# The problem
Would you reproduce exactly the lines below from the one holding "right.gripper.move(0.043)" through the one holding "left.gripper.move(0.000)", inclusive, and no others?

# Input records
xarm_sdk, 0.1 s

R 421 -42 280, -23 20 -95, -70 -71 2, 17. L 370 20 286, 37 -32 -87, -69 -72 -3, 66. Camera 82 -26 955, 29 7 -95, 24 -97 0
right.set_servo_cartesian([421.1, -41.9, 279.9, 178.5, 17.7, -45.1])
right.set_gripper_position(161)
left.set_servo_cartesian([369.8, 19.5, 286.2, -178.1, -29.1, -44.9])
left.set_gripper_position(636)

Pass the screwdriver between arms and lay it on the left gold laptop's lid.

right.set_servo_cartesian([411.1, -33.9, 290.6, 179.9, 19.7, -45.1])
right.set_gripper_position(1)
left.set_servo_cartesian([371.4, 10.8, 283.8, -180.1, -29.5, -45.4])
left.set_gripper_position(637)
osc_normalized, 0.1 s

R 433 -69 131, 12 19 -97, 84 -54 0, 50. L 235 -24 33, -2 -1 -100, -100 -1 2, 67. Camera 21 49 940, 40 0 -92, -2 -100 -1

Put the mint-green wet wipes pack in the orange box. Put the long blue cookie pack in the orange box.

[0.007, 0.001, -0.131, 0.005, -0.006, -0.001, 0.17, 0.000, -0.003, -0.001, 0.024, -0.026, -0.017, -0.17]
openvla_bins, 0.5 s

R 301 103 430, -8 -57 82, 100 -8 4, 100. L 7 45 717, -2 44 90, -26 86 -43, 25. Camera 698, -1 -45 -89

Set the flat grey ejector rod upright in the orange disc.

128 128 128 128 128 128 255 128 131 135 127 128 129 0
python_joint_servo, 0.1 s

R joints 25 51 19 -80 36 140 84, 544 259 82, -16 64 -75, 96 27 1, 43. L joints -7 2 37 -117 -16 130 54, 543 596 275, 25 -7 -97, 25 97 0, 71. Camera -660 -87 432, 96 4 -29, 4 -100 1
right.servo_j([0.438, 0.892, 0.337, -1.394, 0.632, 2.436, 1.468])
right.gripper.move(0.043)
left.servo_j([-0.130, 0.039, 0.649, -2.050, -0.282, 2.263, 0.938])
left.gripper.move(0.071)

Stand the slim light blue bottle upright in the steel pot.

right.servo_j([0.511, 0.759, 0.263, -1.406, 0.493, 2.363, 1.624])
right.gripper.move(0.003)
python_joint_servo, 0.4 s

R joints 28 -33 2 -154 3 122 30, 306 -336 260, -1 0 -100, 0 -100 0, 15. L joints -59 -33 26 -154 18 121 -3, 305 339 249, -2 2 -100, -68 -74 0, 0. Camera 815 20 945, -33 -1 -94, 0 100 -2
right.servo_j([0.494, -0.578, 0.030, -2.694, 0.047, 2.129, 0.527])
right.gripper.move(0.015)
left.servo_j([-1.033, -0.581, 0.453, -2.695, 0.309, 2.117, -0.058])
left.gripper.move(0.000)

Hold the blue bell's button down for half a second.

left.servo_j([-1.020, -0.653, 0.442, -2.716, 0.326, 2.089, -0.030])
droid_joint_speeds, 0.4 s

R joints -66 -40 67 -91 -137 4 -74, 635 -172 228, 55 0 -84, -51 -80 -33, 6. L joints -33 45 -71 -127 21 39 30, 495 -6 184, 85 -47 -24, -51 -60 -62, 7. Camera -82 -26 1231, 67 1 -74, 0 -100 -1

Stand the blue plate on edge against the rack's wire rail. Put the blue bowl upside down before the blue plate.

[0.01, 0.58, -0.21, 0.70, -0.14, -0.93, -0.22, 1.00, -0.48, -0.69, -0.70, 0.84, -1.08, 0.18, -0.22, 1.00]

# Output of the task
right.gripper.move(0.043)
left.servo_j([-0.130, 0.039, 0.649, -2.050, -0.282, 2.263, 0.938])
left.gripper.move(0.071)

Stand the slim light blue bottle upright in the steel pot.

right.servo_j([0.511, 0.759, 0.263, -1.406, 0.493, 2.363, 1.624])
right.gripper.move(0.003)
python_joint_servo, 0.4 s

R joints 28 -33 2 -154 3 122 30, 306 -336 260, -1 0 -100, 0 -100 0, 15. L joints -59 -33 26 -154 18 121 -3, 305 339 249, -2 2 -100, -68 -74 0, 0. Camera 815 20 945, -33 -1 -94, 0 100 -2
right.servo_j([0.494, -0.578, 0.030, -2.694, 0.047, 2.129, 0.527])
right.gripper.move(0.015)
left.servo_j([-1.033, -0.581, 0.453, -2.695, 0.309, 2.117, -0.058])
left.gripper.move(0.000)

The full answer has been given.